After last week’s brush with injuries and knowing how much time exercising five days a week is going to take up, I’ve decided to adjust my Warrior Dash training.
Instead of running five days a week, I’ll be reducing that number to three. I feel like I can make just as much progress if I cut two days out. So that means I’ll be running and lifting dumbbells three days a week.
I can already feel that, three weeks in, I’m feeling burned out of forcing myself to run so much. And as the distance increases, I feel like my body should take more time to recover in between.
And if those excuses sound weak, well – it’s my summer, dammit, and I want to still find time to do some things. I’m finally starting to get more hours at the store, and starting next week, I’ll be taking a class into the month of July. I’ll drive myself crazy just doing school and working. I don’t need the pressure of working out every day on my mind.
Plus, with various martial arts practices and trying to find some time to study for the GRE I plan to take in August, I have my mind on other things.
I know I can endure the Warrior Dash after running the Jingle Bell, another 5K, back in 2009. Speed isn’t my goal. My only mission for this race is to do a better job than I did in the Jingle Bell, which isn’t even that lofty.

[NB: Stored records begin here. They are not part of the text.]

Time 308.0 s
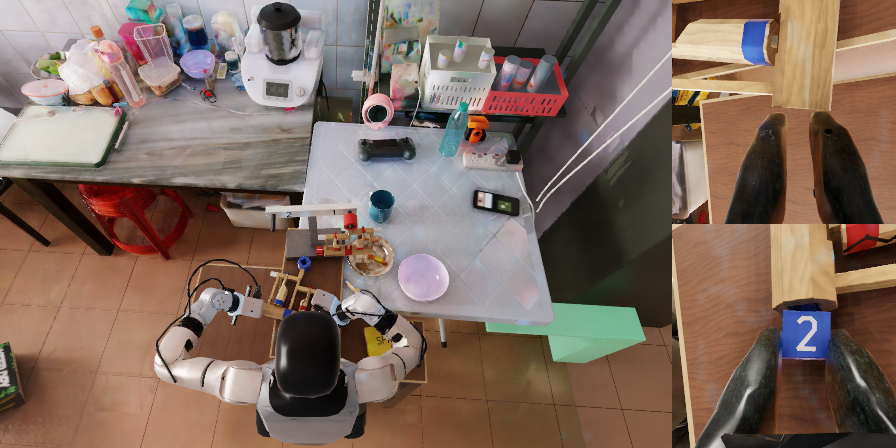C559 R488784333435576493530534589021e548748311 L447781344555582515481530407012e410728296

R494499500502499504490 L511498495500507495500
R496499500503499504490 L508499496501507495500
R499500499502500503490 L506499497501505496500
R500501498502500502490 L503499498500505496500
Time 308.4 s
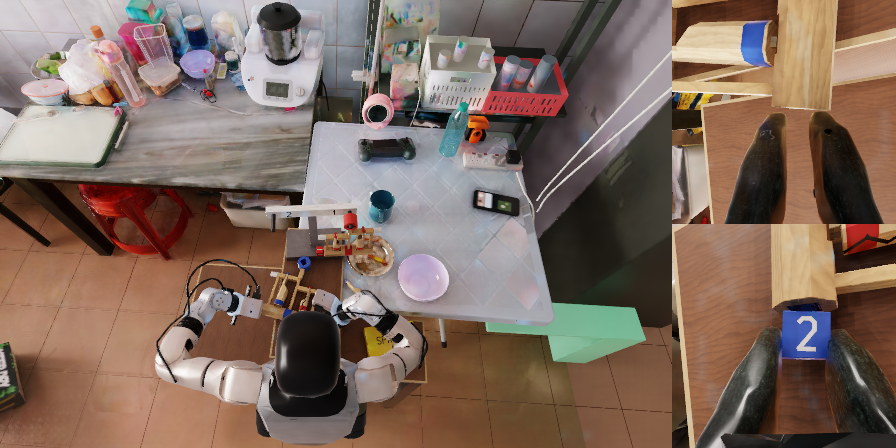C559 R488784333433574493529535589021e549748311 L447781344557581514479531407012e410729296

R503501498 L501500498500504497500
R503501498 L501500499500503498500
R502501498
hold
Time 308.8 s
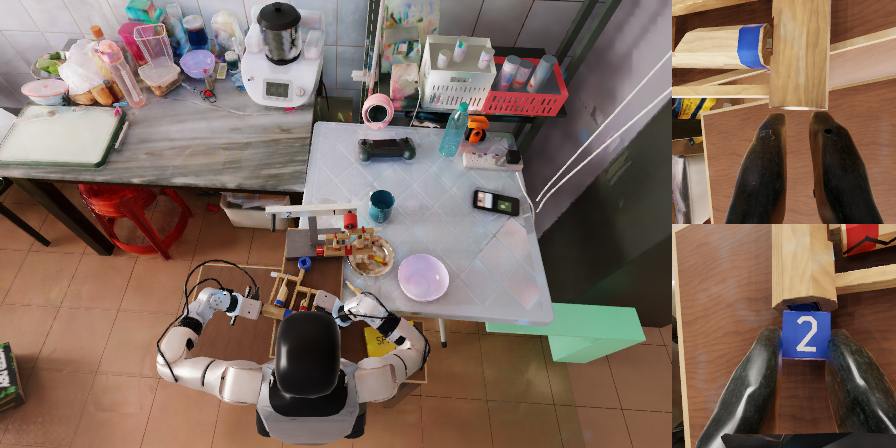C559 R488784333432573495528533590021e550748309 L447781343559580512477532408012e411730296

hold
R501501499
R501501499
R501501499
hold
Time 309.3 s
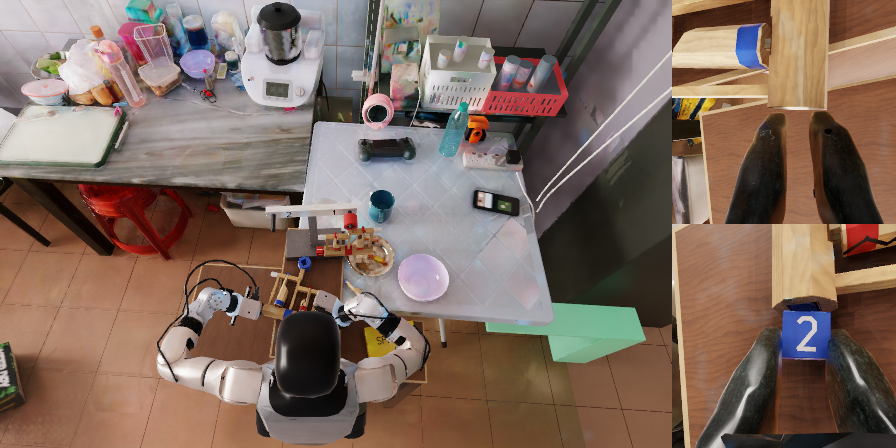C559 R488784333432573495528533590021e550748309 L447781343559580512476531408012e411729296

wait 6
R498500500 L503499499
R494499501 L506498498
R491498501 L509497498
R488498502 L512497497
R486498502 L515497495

As far as last week’s progress goes, I wound up working out five days in a row – riding my bike after stubbing my toe so bad I limped for the next day, and then running the next four, with three sessions of weights sprinkled in.
I also wound up buying whey protein powder again for the first time in several years. I’m not a dieter by any means, but I have a few rules I keep for myself that I think has helped me lose upwards of 50 pounds over the last four years. Perhaps in another blog, I’ll share my tips. for what they’re worth.